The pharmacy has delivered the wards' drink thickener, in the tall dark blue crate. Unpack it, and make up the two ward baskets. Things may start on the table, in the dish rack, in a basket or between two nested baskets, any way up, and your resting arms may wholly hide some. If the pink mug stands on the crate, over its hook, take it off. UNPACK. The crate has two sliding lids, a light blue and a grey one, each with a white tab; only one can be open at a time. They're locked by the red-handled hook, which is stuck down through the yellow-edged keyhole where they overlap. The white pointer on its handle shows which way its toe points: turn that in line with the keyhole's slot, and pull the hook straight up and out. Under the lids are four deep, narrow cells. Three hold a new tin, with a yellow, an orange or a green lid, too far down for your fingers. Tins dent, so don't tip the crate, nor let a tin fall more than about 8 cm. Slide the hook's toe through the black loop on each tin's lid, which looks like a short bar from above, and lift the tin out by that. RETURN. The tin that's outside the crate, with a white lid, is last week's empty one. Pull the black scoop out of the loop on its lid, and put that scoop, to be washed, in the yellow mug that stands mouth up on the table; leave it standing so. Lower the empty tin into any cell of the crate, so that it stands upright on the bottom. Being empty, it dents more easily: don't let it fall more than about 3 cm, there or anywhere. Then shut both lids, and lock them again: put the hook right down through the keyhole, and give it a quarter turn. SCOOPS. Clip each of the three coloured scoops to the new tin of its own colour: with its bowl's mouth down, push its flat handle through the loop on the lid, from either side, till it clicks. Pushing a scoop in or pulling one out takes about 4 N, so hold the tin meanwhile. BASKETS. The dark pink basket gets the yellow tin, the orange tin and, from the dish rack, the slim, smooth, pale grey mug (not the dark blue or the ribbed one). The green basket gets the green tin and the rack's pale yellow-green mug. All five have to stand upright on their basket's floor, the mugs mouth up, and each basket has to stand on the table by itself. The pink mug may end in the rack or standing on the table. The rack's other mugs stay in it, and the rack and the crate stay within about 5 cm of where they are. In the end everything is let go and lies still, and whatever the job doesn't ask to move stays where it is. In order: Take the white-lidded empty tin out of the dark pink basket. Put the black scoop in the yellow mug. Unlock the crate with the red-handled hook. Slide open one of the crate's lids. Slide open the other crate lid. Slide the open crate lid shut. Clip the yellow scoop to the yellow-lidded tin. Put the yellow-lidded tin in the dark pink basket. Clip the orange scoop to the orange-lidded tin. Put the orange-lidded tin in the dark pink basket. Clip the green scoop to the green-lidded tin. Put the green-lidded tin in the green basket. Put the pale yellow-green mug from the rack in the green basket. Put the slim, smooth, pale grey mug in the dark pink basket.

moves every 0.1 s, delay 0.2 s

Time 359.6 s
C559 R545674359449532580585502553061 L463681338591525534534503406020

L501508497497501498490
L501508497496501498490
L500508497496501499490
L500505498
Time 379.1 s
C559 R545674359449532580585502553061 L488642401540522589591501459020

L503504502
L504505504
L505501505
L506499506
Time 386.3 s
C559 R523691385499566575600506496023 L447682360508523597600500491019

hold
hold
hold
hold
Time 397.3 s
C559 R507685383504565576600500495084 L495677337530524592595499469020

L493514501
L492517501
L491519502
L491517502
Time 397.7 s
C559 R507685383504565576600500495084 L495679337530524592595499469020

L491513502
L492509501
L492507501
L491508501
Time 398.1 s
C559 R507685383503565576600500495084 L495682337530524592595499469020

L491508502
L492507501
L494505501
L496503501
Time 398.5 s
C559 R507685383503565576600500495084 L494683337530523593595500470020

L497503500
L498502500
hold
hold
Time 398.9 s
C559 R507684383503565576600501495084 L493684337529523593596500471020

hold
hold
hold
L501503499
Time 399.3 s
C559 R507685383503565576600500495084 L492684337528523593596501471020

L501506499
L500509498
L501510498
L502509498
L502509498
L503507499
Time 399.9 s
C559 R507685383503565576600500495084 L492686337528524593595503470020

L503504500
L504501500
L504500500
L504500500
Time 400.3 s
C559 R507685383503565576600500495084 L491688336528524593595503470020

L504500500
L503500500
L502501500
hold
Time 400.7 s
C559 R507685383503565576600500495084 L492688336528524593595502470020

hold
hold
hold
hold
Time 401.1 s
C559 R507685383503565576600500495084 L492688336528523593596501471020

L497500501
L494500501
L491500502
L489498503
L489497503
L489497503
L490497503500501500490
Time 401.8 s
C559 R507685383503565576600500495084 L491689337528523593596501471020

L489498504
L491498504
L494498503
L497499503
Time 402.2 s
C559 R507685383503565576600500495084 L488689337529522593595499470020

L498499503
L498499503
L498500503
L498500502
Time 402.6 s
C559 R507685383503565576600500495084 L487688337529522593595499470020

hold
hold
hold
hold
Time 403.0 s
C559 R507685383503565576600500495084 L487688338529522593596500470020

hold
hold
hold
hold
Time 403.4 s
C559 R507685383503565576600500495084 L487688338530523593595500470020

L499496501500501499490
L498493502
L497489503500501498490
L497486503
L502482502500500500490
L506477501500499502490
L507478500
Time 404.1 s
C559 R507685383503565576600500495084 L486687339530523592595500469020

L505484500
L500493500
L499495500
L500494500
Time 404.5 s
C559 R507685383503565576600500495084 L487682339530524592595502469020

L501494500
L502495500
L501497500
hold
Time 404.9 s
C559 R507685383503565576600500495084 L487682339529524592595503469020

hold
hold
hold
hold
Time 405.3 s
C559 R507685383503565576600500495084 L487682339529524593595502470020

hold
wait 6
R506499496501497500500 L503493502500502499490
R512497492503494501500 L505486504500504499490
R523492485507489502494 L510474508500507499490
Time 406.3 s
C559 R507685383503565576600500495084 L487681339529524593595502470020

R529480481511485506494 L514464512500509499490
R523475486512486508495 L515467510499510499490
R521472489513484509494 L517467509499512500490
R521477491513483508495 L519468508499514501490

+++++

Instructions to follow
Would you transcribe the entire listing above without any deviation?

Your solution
The pharmacy has delivered the wards' drink thickener, in the tall dark blue crate. Unpack it, and make up the two ward baskets. Things may start on the table, in the dish rack, in a basket or between two nested baskets, any way up, and your resting arms may wholly hide some. If the pink mug stands on the crate, over its hook, take it off. UNPACK. The crate has two sliding lids, a light blue and a grey one, each with a white tab; only one can be open at a time. They're locked by the red-handled hook, which is stuck down through the yellow-edged keyhole where they overlap. The white pointer on its handle shows which way its toe points: turn that in line with the keyhole's slot, and pull the hook straight up and out. Under the lids are four deep, narrow cells. Three hold a new tin, with a yellow, an orange or a green lid, too far down for your fingers. Tins dent, so don't tip the crate, nor let a tin fall more than about 8 cm. Slide the hook's toe through the black loop on each tin's lid, which looks like a short bar from above, and lift the tin out by that. RETURN. The tin that's outside the crate, with a white lid, is last week's empty one. Pull the black scoop out of the loop on its lid, and put that scoop, to be washed, in the yellow mug that stands mouth up on the table; leave it standing so. Lower the empty tin into any cell of the crate, so that it stands upright on the bottom. Being empty, it dents more easily: don't let it fall more than about 3 cm, there or anywhere. Then shut both lids, and lock them again: put the hook right down through the keyhole, and give it a quarter turn. SCOOPS. Clip each of the three coloured scoops to the new tin of its own colour: with its bowl's mouth down, push its flat handle through the loop on the lid, from either side, till it clicks. Pushing a scoop in or pulling one out takes about 4 N, so hold the tin meanwhile. BASKETS. The dark pink basket gets the yellow tin, the orange tin and, from the dish rack, the slim, smooth, pale grey mug (not the dark blue or the ribbed one). The green basket gets the green tin and the rack's pale yellow-green mug. All five have to stand upright on their basket's floor, the mugs mouth up, and each basket has to stand on the table by itself. The pink mug may end in the rack or standing on the table. The rack's other mugs stay in it, and the rack and the crate stay within about 5 cm of where they are. In the end everything is let go and lies still, and whatever the job doesn't ask to move stays where it is. In order: Take the white-lidded empty tin out of the dark pink basket. Put the black scoop in the yellow mug. Unlock the crate with the red-handled hook. Slide open one of the crate's lids. Slide open the other crate lid. Slide the open crate lid shut. Clip the yellow scoop to the yellow-lidded tin. Put the yellow-lidded tin in the dark pink basket. Clip the orange scoop to the orange-lidded tin. Put the orange-lidded tin in the dark pink basket. Clip the green scoop to the green-lidded tin. Put the green-lidded tin in the green basket. Put the pale yellow-green mug from the rack in the green basket. Put the slim, smooth, pale grey mug in the dark pink basket.

moves every 0.1 s, delay 0.2 s

Time 359.6 s
C559 R545674359449532580585502553061 L463681338591525534534503406020

L501508497497501498490
L501508497496501498490
L500508497496501499490
L500505498
Time 379.1 s
C559 R545674359449532580585502553061 L488642401540522589591501459020

L503504502
L504505504
L505501505
L506499506
Time 386.3 s
C559 R523691385499566575600506496023 L447682360508523597600500491019

hold
hold
hold
hold
Time 397.3 s
C559 R507685383504565576600500495084 L495677337530524592595499469020

L493514501
L492517501
L491519502
L491517502
Time 397.7 s
C559 R507685383504565576600500495084 L495679337530524592595499469020

L491513502
L492509501
L492507501
L491508501
Time 398.1 s
C559 R507685383503565576600500495084 L495682337530524592595499469020

L491508502
L492507501
L494505501
L496503501
Time 398.5 s
C559 R507685383503565576600500495084 L494683337530523593595500470020

L497503500
L498502500
hold
hold
Time 398.9 s
C559 R507684383503565576600501495084 L493684337529523593596500471020

hold
hold
hold
L501503499
Time 399.3 s
C559 R507685383503565576600500495084 L492684337528523593596501471020

L501506499
L500509498
L501510498
L502509498
L502509498
L503507499
Time 399.9 s
C559 R507685383503565576600500495084 L492686337528524593595503470020

L503504500
L504501500
L504500500
L504500500
Time 400.3 s
C559 R507685383503565576600500495084 L491688336528524593595503470020

L504500500
L503500500
L502501500
hold
Time 400.7 s
C559 R507685383503565576600500495084 L492688336528524593595502470020

hold
hold
hold
hold
Time 401.1 s
C559 R507685383503565576600500495084 L492688336528523593596501471020

L497500501
L494500501
L491500502
L489498503
L489497503
L489497503
L490497503500501500490
Time 401.8 s
C559 R507685383503565576600500495084 L491689337528523593596501471020

L489498504
L491498504
L494498503
L497499503
Time 402.2 s
C559 R507685383503565576600500495084 L488689337529522593595499470020

L498499503
L498499503
L498500503
L498500502
Time 402.6 s
C559 R507685383503565576600500495084 L487688337529522593595499470020

hold
hold
hold
hold
Time 403.0 s
C559 R507685383503565576600500495084 L487688338529522593596500470020

hold
hold
hold
hold
Time 403.4 s
C559 R507685383503565576600500495084 L487688338530523593595500470020

L499496501500501499490
L498493502
L497489503500501498490
L497486503
L502482502500500500490
L506477501500499502490
L507478500
Time 404.1 s
C559 R507685383503565576600500495084 L486687339530523592595500469020

L505484500
L500493500
L499495500
L500494500
Time 404.5 s
C559 R507685383503565576600500495084 L487682339530524592595502469020

L501494500
L502495500
L501497500
hold
Time 404.9 s
C559 R507685383503565576600500495084 L487682339529524592595503469020

hold
hold
hold
hold
Time 405.3 s
C559 R507685383503565576600500495084 L487682339529524593595502470020

hold
wait 6
R506499496501497500500 L503493502500502499490
R512497492503494501500 L505486504500504499490
R523492485507489502494 L510474508500507499490
Time 406.3 s
C559 R507685383503565576600500495084 L487681339529524593595502470020

R529480481511485506494 L514464512500509499490
R523475486512486508495 L515467510499510499490
R521472489513484509494 L517467509499512500490
R521477491513483508495 L519468508499514501490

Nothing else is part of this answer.